As a general rule, look for replications: has the study been repeated by anyone else and gotten similar results? Look to see whether the researchers provide a rationale for the number of participants in their study and whether they raise any concerns about their sample size. Good researchers will be extremely cautious about any conclusions they reach based on a small number of participants. There's no hard and fast rule about how many participants are needed, since the required number for a trustworthy finding varies according to what's being studied and the methods being used. If only one research team has found an effect, and has used a small sample, I'd suggest a bit of caution, perhaps best viewing the findings as provisional.
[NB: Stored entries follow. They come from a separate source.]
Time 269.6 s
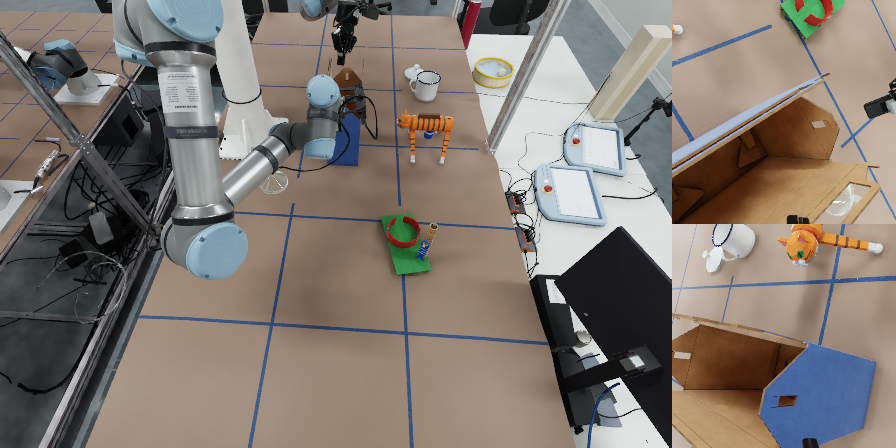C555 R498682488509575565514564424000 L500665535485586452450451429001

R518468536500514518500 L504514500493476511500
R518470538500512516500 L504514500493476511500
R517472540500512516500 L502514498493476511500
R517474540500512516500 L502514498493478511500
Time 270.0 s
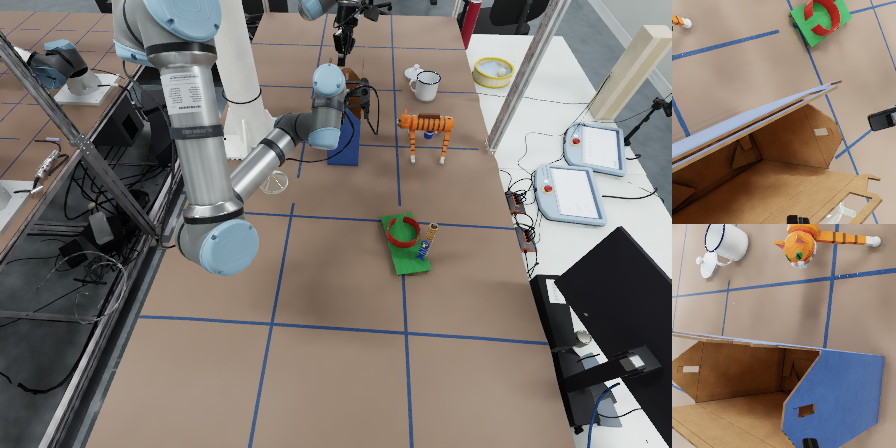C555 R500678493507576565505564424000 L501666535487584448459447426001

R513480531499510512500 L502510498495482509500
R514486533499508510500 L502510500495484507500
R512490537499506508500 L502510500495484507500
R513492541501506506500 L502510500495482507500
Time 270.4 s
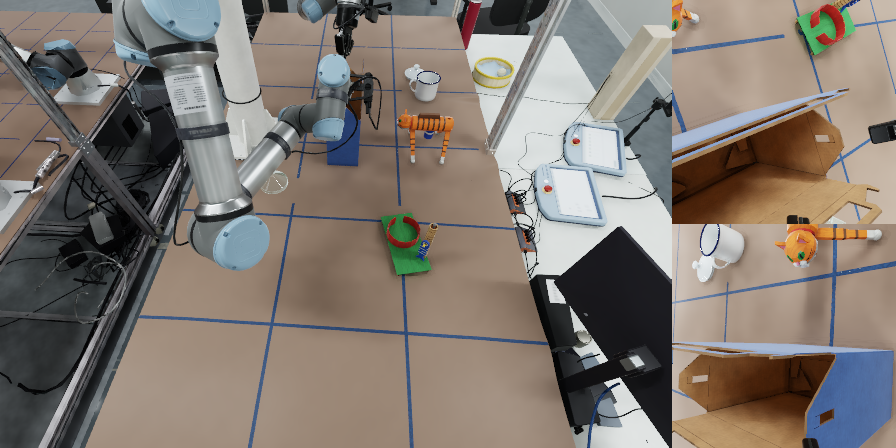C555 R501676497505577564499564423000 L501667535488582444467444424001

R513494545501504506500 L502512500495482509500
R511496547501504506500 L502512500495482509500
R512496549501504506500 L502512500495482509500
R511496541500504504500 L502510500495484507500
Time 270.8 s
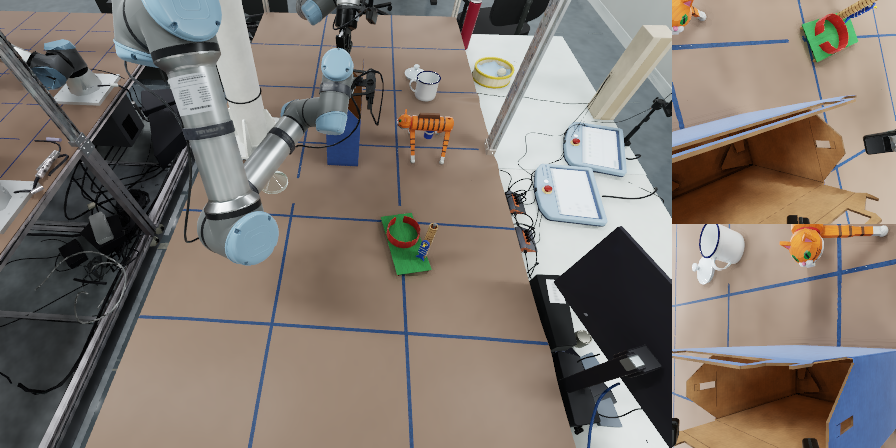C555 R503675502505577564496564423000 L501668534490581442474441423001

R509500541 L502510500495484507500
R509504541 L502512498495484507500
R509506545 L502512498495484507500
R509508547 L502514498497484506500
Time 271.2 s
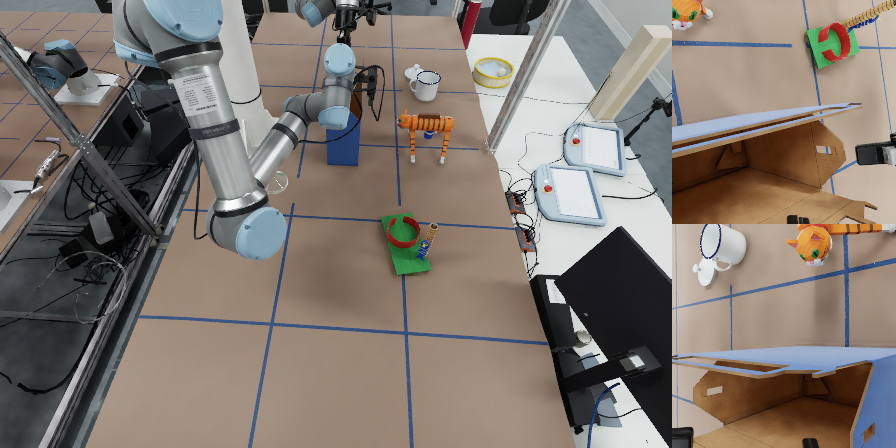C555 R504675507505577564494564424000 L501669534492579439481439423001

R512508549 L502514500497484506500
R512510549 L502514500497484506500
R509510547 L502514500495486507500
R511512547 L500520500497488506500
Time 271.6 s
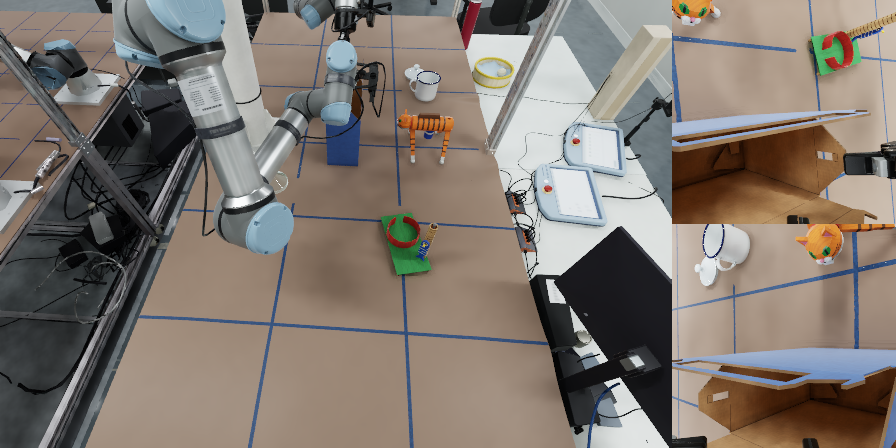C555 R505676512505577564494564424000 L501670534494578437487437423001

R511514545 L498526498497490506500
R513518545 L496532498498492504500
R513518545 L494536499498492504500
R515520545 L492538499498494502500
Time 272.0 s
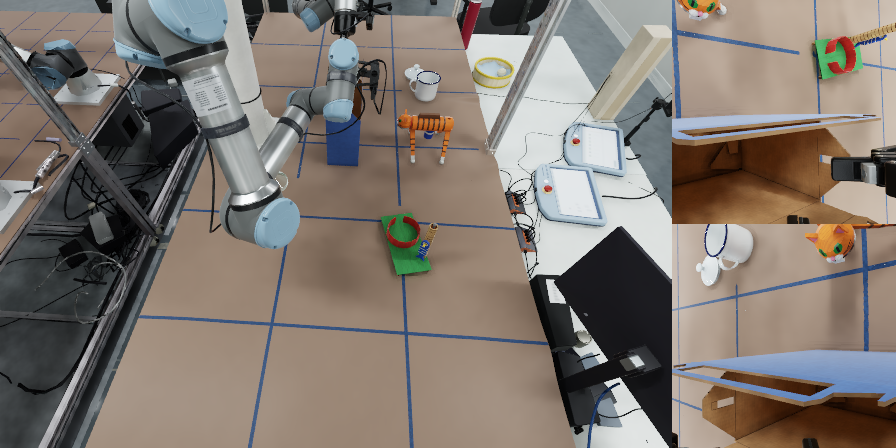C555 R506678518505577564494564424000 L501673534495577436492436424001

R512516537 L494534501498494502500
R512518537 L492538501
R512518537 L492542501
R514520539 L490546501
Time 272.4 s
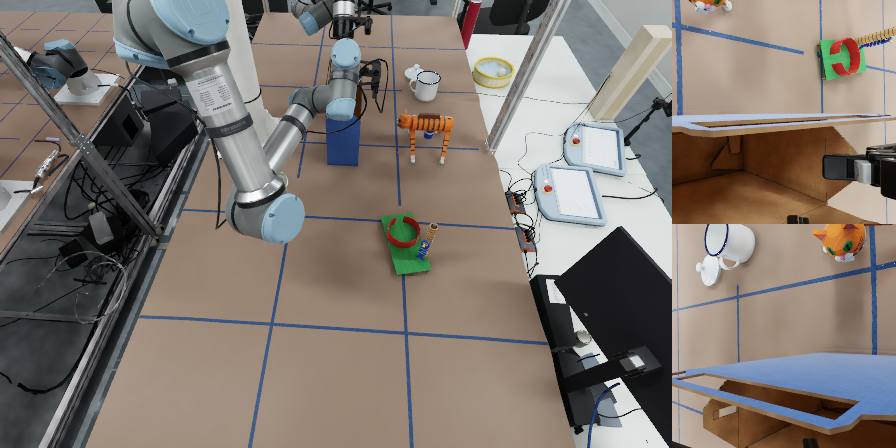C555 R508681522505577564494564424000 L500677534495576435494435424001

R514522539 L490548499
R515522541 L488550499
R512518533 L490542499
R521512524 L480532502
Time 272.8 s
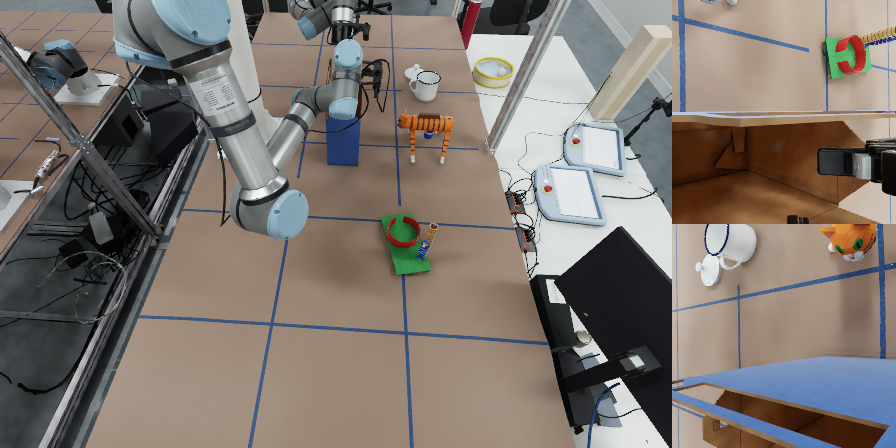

Of course, replication and large samples still don't guarantee that a study's findings are trustworthy. A host of other biases, from sampling, to research design, to the type of statistical analyses run, all influence the validity of a study's findings. A great example is the so-called bystander effect, the well-known finding that the greater the number of people who witness a person in distress, the lower the likelihood that anyone will intervene. It's been well-studied in the lab; unfortunately, it lacks ecological or "real world" validity. In a recent study of real-world situations, researchers found just the opposite of the bystander effect: the greater the number of witnesses to people in distress, the more likely someone was to take action. And, parenthetically, in the original incident that gave rise to bystander theory research, the rape and killing of Kitty Genovese in front of 38 witnesses, a new report reveals that, contrary to what's written in most textbooks, several people did call the police and come to her aid.

In a future post, I'll consider several ways in which psychology can strengthen the trustworthiness of its findings. I'll also highlight studies that have withstood scrutiny, successfully been replicated, and are rightfully seen as exemplars of trustworthy psychological science.